Circulating DNA Can Indicate Melanoma Treatment Failure

MedicalResearch.com Interview with:

David Polsky, MD, PhDDermatologist and Director of the Digmented Lesion Service

Dr. Polsky

David Polsky, MD, PhD
Dermatologist and Director of the Digmented Lesion Service

Mahrukh M. Syeda, MS
Research Associate

Ronald O. Perelman Department of Dermatology
NYU Langone Health

MedicalResearch.com: What is the background for this study?

Response: Several studies of metastatic melanoma patients have demonstrated that measuring circulating tumor DNA (ctDNA) associates with their disease burden and survival.  Generally, patients with detectable pre-treatment ctDNA levels and/or detectable ctDNA at various time intervals after starting treatment have shorter survivals than patients with lower pre-treatment or on-treatment ctDNA levels.  Studies have varied in their methods to detect ctDNA, the thresholds chosen to call a sample positive or negative, and the follow up time point for measurement, if any.

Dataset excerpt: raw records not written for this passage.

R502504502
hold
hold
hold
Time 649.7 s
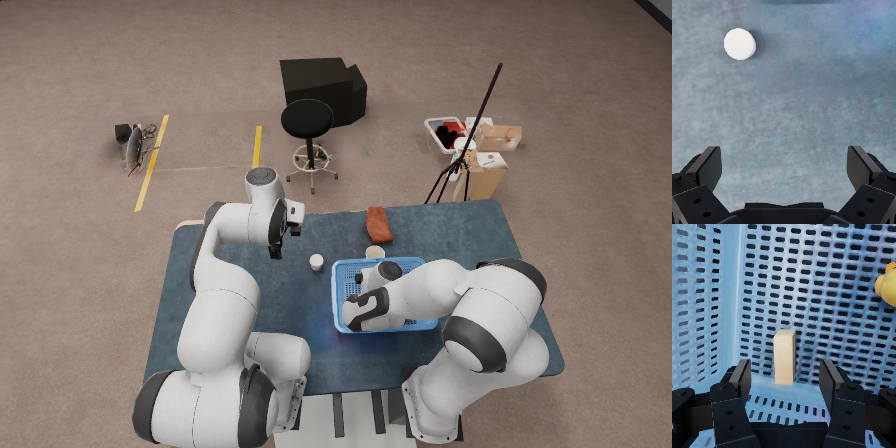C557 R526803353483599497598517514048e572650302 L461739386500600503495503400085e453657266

In this study, we examined pre-treatment and week 4 on-treatment plasma samples from patients enrolled in Combi-D, the Phase III, randomized, double-blind trial of the BRAF and MEK inhibitors Dabrafenib and Trametinib, which led to FDA approval of the combination therapy for patients with unresectable stage III/IV melanoma.

Only patients with BRAF V600E or V600K mutations identified from tumor genotyping were enrolled in the clinical trial.